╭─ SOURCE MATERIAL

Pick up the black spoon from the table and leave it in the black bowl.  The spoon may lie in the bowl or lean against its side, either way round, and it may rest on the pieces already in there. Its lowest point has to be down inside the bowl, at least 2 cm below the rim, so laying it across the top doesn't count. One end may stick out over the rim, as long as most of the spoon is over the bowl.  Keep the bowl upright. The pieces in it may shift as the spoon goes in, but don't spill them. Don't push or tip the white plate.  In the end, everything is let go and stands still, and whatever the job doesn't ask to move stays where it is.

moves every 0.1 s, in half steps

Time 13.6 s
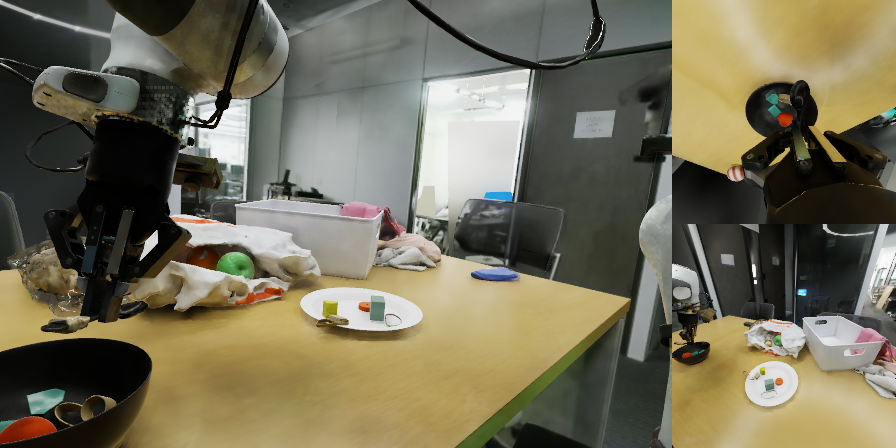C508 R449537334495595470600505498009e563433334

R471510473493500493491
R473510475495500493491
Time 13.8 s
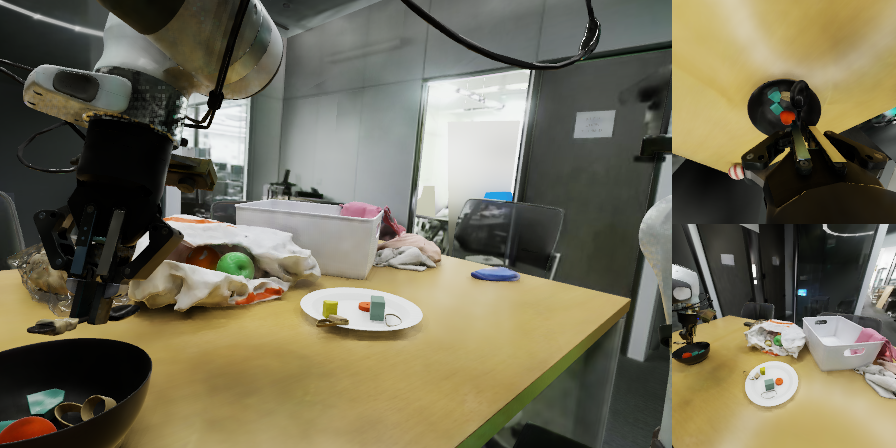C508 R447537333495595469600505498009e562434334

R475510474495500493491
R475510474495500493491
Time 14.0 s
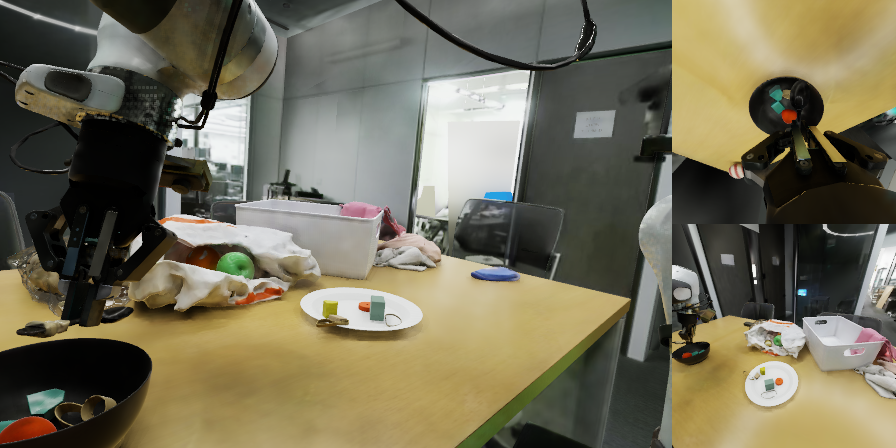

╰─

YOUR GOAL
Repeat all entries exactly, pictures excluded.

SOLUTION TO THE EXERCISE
Pick up the black spoon from the table and leave it in the black bowl.  The spoon may lie in the bowl or lean against its side, either way round, and it may rest on the pieces already in there. Its lowest point has to be down inside the bowl, at least 2 cm below the rim, so laying it across the top doesn't count. One end may stick out over the rim, as long as most of the spoon is over the bowl.  Keep the bowl upright. The pieces in it may shift as the spoon goes in, but don't spill them. Don't push or tip the white plate.  In the end, everything is let go and stands still, and whatever the job doesn't ask to move stays where it is.

moves every 0.1 s, in half steps

Time 13.6 s
C508 R449537334495595470600505498009e563433334

R471510473493500493491
R473510475495500493491
Time 13.8 s
C508 R447537333495595469600505498009e562434334

R475510474495500493491
R475510474495500493491
Time 14.0 s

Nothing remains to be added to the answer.